Find al points where tangent lines to: (x^2+y^2)^(3/2) = sqrt(x^2+y^2) + x is either horizontal or vertical using implicit differentiation.
3√(x^2+y^2) * (x + yy') = (x+yy')/√(x^2+y^2) + 1
x+yy'(3√(x^2+y^2) - 1/√(x^2+y^2) = 1
y' = (1/(3√(x^2+y^2) - 1/√(x^2+y^2) - x)/y
y' = [x+√(x^2+y^2) - 3x(x^2+y^2)]/(y(3(x^2+y^2)-1))
So, we want either the numerator or the denominator to be zero.
It might be a bit easier to use polar coordinates.
y' = (x+r-3xr^2)/(3yr^2-y)
= (rcosθ+r-3r^3 cosθ)/(rsinθ(3r^2-1))
r^2 = 1+cosθ
The tangent is vertical where
rsinθ(3r^2-1) = 0
or, at θ = 0 or 2pi
the tangent is horizontal when
r(cosθ+1-3r^2cosθ) = 0
r(cosθ+1-3cosθ(1+cosθ)) = 0
cosθ+1-3cosθ-3cos^2θ = 0
3cos^2θ + 2cosθ - 1 = 0
(3cosθ-1)(cosθ+1) = 0
So, horizontal when
cosθ = -1
cosθ = 1/3
Better double-check the math
Thank you!
To find the points where the tangent lines to the curve (x^2+y^2)^(3/2) = sqrt(x^2+y^2) + x are either horizontal or vertical, we can use implicit differentiation.
Implicit differentiation involves differentiating both sides of the equation with respect to x, treating y as a function of x and using the chain rule.
Let's begin by differentiating both sides of the equation with respect to x.
For the left-hand side, we apply the chain rule:
d/dx[(x^2+y^2)^(3/2)] = d/dx[(x^2+y^2)^(3/2)]*(x^2+y^2)^(1/2) *d/dx(x^2+y^2)
For the right-hand side, we differentiate each term individually:
d/dx[sqrt(x^2+y^2) + x] = d/dx[sqrt(x^2+y^2)] + d/dx[x]
Let's simplify each term separately:
Starting with the left-hand side:
d/dx[(x^2+y^2)^(3/2)] = (3/2)*(x^2+y^2)^(1/2) * (2x + 2y * dy/dx)
Next, let's differentiate the right-hand side:
d/dx[sqrt(x^2+y^2)] = (1/2)*(x^2+y^2)^(-1/2) * (2x + 2y * dy/dx)
d/dx[x] = 1
Combining these results, we have:
(3/2)*(x^2+y^2)^(1/2) * (2x + 2y * dy/dx) = (1/2)*(x^2+y^2)^(-1/2) * (2x + 2y * dy/dx) + 1
Now, let's find the points where the slope of the tangent line is either horizontal or vertical.
For a horizontal tangent line, the slope is equal to 0.
So we set dy/dx = 0 and solve for the corresponding points.
(3/2)*(x^2+y^2)^(1/2) * (2x) = (1/2)*(x^2+y^2)^(-1/2) * 2x + 1
Simplifying further:
3*(x^2+y^2) = (x^2+y^2)^(-1/2) + (x^2+y^2)^(1/2) + (x^2+y^2)

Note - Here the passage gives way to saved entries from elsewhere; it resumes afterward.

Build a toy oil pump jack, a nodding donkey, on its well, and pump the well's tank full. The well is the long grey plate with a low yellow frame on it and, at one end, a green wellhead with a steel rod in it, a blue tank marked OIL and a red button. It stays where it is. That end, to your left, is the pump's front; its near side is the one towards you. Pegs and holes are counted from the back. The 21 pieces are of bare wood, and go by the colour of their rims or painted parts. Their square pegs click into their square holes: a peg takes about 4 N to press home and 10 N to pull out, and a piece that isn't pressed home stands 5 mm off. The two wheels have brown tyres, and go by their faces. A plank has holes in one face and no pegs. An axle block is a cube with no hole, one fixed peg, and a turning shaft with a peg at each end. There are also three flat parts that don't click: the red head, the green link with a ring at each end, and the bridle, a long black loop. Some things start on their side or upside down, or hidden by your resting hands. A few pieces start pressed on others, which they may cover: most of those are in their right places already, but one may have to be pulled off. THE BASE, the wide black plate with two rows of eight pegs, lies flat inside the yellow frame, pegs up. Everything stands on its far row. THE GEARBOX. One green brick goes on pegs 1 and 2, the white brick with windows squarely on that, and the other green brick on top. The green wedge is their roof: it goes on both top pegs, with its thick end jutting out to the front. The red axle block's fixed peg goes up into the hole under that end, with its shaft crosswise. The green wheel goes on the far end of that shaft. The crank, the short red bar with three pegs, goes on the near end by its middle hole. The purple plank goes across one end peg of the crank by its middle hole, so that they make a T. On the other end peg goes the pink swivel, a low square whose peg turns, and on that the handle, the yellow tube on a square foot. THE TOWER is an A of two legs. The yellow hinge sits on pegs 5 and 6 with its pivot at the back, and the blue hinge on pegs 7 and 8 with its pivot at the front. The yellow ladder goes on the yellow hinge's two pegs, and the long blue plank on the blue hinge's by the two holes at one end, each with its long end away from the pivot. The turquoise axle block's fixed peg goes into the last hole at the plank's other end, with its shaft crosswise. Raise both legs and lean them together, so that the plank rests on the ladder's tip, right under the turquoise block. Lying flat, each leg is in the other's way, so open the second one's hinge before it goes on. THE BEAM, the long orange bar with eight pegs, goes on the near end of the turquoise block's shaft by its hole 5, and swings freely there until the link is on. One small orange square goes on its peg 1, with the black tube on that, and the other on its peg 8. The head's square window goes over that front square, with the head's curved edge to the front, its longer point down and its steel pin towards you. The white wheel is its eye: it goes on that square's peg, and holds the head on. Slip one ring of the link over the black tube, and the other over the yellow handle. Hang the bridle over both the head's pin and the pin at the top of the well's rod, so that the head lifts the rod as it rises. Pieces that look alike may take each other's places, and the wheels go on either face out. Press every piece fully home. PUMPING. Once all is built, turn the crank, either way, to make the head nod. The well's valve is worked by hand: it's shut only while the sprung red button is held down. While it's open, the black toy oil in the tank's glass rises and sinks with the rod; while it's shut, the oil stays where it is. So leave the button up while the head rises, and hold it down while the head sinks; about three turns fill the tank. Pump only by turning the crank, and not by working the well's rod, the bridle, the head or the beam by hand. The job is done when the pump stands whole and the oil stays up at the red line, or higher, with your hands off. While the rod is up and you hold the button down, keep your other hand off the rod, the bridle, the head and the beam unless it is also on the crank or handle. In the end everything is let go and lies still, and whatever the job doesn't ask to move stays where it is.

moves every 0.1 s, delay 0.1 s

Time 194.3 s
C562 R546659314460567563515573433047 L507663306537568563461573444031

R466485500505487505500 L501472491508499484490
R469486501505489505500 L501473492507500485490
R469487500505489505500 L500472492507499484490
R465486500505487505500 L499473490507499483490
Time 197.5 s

(3*(x^2+y^2))^2 = 1 + 2 * (x^2+y^2)^(-1/2) + (x^2+y^2)
9(x^2+y^2)^2 = 1 + 2/(x^2+y^2) + (x^2+y^2)
This is a fourth-degree equation in terms of x and y. By solving this equation, you can find the points where the slope of the tangent line is horizontal.
For a vertical tangent line, the slope is undefined (denominator equals 0).
So, we set the denominator of the derivative expression equal to 0 and solve for the corresponding points.
(x^2+y^2)^(1/2) = 0
This equation simplifies to:
x^2 + y^2 = 0
Since x^2 and y^2 are both non-negative, the only solution to this equation is the point (0,0).
To summarize, to find the points where the tangent lines to the given curve are either horizontal or vertical using implicit differentiation:
1. Set dy/dx = 0 to find the points where the slope is horizontal.
2. Set the denominator of the derivative expression equal to 0 to find the points where the slope is vertical.
3. Solve the resulting equations to obtain the specific points.